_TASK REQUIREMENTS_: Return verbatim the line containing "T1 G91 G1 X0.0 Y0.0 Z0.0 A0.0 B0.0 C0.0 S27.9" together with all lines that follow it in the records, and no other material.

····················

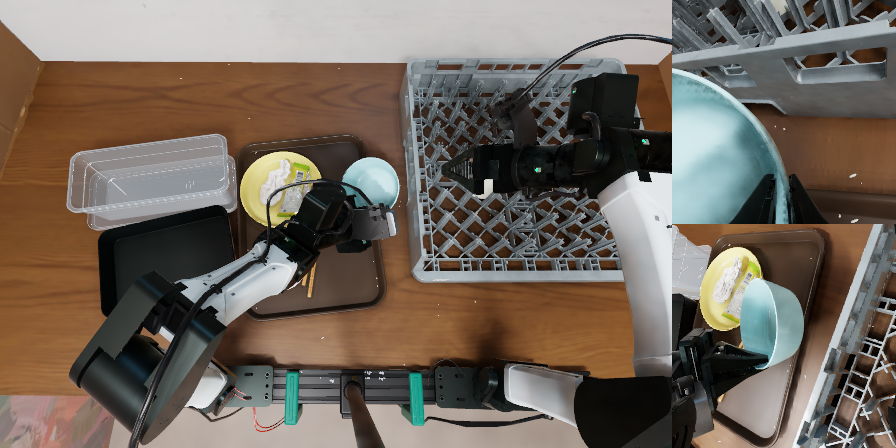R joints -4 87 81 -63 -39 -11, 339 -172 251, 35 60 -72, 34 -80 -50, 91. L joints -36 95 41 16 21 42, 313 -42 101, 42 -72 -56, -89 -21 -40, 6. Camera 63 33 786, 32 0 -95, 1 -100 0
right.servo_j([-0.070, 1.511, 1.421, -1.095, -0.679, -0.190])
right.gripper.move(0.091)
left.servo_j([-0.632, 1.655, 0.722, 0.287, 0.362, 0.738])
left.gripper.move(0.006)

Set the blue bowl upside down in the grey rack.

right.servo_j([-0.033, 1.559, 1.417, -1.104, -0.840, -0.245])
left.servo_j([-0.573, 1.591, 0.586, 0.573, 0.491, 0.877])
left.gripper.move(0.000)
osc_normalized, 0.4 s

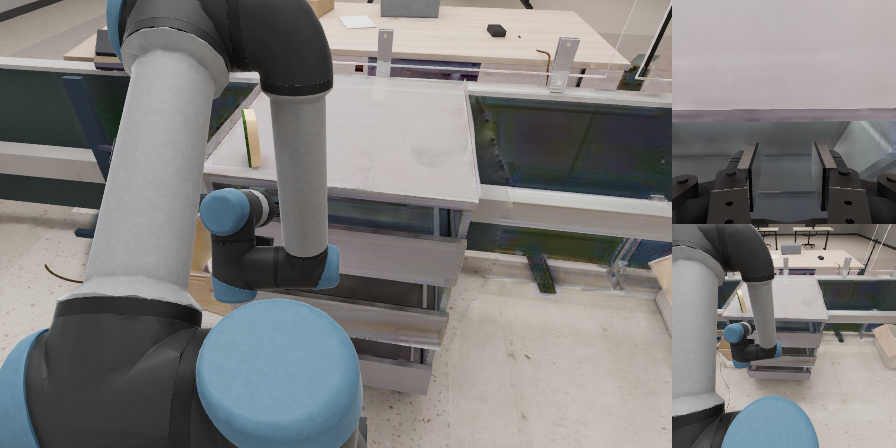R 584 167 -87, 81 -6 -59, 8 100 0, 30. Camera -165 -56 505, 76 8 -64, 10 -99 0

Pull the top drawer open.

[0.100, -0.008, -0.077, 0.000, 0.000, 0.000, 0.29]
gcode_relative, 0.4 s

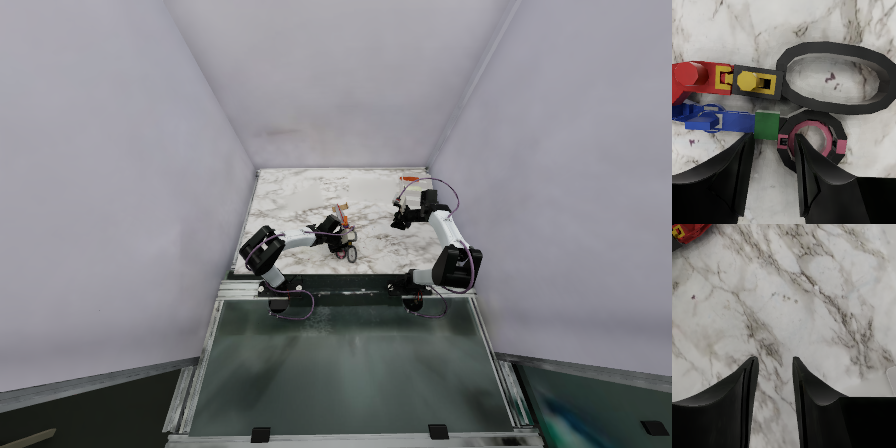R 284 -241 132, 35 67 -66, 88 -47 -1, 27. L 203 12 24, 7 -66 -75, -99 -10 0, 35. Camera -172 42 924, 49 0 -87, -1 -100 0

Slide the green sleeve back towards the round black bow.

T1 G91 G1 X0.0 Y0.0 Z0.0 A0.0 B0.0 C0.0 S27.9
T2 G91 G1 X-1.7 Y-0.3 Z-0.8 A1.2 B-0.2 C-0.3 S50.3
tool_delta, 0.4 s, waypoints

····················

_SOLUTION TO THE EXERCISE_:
T1 G91 G1 X0.0 Y0.0 Z0.0 A0.0 B0.0 C0.0 S27.9
T2 G91 G1 X-1.7 Y-0.3 Z-0.8 A1.2 B-0.2 C-0.3 S50.3
tool_delta, 0.4 s, waypoints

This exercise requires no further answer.